As plataformas de redes sociais existem para gerar lucro às empresas que as detêm. O modelo de negócio assenta, sobretudo, em duas vias: cobrar subscrições a quem não quer ser soterrado por publicidade e vender espaço publicitário a quem quer captar atenção.
Se alguém ainda acreditava que estas redes nasceram para as pessoas comunicarem gratuitamente entre si, convém desfazer o equívoco. A comunicação entre utilizadores é o meio que cria o campo de negócio.
O problema surge quando a publicidade que circula nessas plataformas nem sempre é propriamente edificante. Aparece de tudo: esquemas duvidosos, promessas milagrosas, sexualização barata, especulação travestida de oportunidade. E é aqui que o discurso oficial começa a cheirar a farsa.
As famosas políticas de “defesa da comunidade”, supostamente criadas para garantir um ambiente saudável, parecem muitas vezes mais empenhadas em proteger os interesses de quem paga anúncios e de quem financia mensagens políticas patrocinadas.
O caso mais recente que me aconteceu é revelador. Republiquei no meu grupo de Facebook uma imagem publicitária que me surgiu na timeline: em cima, uma mulher de pernas abertas “disponível para conversar”; em baixo, mais uma promessa de enriquecimento instantâneo através de ações que renderiam 780 euros por dia.

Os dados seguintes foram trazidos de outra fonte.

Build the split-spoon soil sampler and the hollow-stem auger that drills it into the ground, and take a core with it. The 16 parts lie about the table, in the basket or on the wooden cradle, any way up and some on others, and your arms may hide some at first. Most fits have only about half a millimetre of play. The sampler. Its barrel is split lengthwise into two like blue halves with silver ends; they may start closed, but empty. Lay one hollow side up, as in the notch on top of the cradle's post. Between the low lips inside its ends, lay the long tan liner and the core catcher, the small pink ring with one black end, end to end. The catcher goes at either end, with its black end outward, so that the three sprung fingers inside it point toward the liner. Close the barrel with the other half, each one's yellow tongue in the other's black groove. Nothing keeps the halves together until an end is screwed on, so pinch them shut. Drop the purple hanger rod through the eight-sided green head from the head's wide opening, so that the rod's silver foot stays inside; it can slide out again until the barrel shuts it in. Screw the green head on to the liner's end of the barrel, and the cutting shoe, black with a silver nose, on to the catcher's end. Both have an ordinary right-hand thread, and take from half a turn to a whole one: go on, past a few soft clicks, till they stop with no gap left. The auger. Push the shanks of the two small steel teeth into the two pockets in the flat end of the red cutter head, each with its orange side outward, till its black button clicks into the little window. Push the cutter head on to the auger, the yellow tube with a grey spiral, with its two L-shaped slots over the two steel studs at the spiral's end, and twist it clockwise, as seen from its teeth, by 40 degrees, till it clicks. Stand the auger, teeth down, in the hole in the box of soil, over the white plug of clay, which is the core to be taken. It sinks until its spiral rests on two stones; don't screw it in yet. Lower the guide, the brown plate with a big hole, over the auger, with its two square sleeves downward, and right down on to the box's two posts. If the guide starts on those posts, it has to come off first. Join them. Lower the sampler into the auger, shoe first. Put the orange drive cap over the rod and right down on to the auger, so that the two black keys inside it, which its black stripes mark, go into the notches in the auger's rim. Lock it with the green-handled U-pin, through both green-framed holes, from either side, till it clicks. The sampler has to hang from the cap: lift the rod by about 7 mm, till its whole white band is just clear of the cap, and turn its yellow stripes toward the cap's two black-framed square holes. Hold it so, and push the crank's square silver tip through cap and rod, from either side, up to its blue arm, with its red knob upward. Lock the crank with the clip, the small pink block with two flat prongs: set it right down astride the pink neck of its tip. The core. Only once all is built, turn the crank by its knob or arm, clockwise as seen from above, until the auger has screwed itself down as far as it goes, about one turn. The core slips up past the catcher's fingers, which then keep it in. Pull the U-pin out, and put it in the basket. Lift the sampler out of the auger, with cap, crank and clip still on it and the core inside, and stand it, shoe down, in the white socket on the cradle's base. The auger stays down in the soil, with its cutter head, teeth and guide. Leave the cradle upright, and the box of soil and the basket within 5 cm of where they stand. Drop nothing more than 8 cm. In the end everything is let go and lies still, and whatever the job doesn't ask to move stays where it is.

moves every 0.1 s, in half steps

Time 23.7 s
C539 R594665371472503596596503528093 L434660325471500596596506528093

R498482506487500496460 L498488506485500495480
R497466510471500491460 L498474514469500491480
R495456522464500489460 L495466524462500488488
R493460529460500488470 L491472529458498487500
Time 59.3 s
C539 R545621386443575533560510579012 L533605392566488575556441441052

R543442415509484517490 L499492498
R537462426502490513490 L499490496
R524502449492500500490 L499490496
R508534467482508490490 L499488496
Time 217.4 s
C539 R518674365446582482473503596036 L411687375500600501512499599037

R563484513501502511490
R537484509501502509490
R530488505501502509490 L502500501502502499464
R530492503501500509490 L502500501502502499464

Resultado: fui castigado pelo algoritmo zelador. Fiquei impedido de publicar em grupos, sem acesso a várias ferramentas, com limitações no perfil e nas páginas onde colaboro como administrador.

Reclamei. Inicialmente reconheceram o erro. Minutos depois voltaram atrás e repuseram as sanções. Justificação? Nenhuma.

Ora, se a mensagem era ofensiva ou perigosa, quem a publicou primeiro foi a própria plataforma. Quem a monetizou foi a própria plataforma. Mas, pelos vistos, denunciar a publicidade tóxica é mais grave do que vendê-la. Eis a hipocrisia em estado puro.
As redes sociais têm dono, evidentemente. Mas isso não lhes devia dar licença para exercer poder arbitrário. No mínimo, deveriam cumprir três regras simples:
- Não aplicar sanções sem dar ao utilizador oportunidade de resposta.
- Justificar de forma clara qualquer penalização imposta.
- Impedir que decisões punitivas sejam tomadas exclusivamente por automatismos opacos.
Dá trabalho? Custa dinheiro? Exige contratar pessoas em vez de delegar tudo num algoritmo? Sem dúvida. Mas empresas que acumulam fortunas colossais não podem invocar pobreza quando chega a hora de respeitar quem lhes sustenta o negócio.